Diagrammatic illustration of the bone-formation process. Lighter shades of blue indicate more differentiated cells. The lighter shade of pink indicates the deposition front, and the darker shade of pink indicates the mineralization front. Panel (a) occurs earlier than panel (b). Dendritic osteocytes (light blue) have dendrites that extend towards the osteoblast layer (dark blue). The osteoblasts secrete bone matrix. Osteoblast cells marked with “A” are signaled by the osteocyte network to differentiate into osteocytes. Osteoblast cells marked with “B” do not differentiate and stay on the outer bone surface. Osteoblast cells marked with “C” arrive at the deposition front after differentiating from precursor osteoblasts (pre-osteoblasts). (This figure is inspired by a similar illustration in Ref. [21].)

Figure 9

(a) Traveling-wave profile of mineral density $m$ normalized by $C_m$. At the front of the wave, $m=r_{\text{exc}}^{\left(\text{Ob}\right)}/{\kappa }_{\text{form}}$ (dashed line), which we choose to be $0.5C_m$ in the figure.
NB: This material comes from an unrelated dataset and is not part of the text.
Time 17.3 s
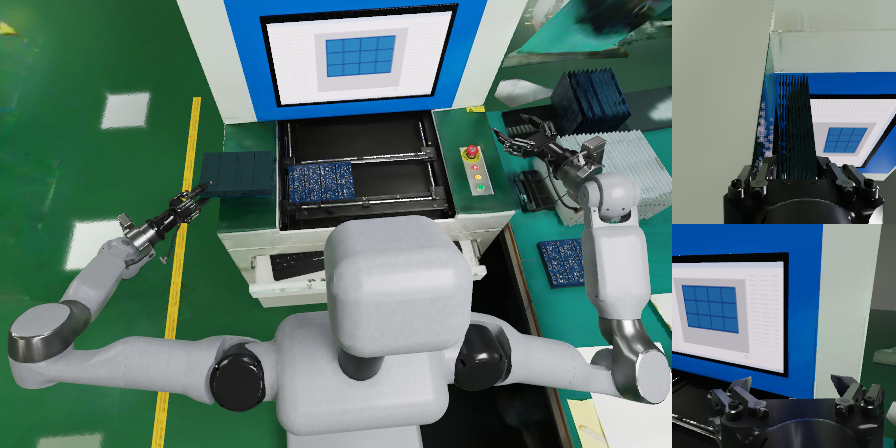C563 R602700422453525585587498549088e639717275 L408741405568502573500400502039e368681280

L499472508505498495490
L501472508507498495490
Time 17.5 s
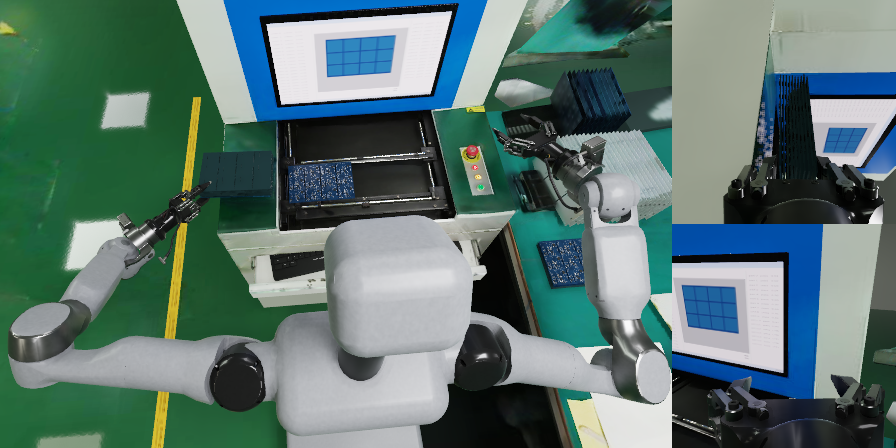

Behind the front, $m$ approaches $C_m$. (b) The solid curve is a traveling-wave profile of osteocyte density $f={\sum }_{k=0}^{\infty }{u}_k$, normalized by $b=D_{\text{burial}}/{\kappa }_{\text{form}}$. We illustrate the degree distribution of osteocytes as a function of position by showing ${\sum }_{k=0}^K{u}_k$ (dashed curves) for the case ${\lambda }_{\infty }=5$. The lower ($K=0$) curve illustrates the proportion of osteocytes with degree 0, and the difference between the $K=i$ and $K=i-1$ curves illustrates the proportion of osteocytes with degree $i$.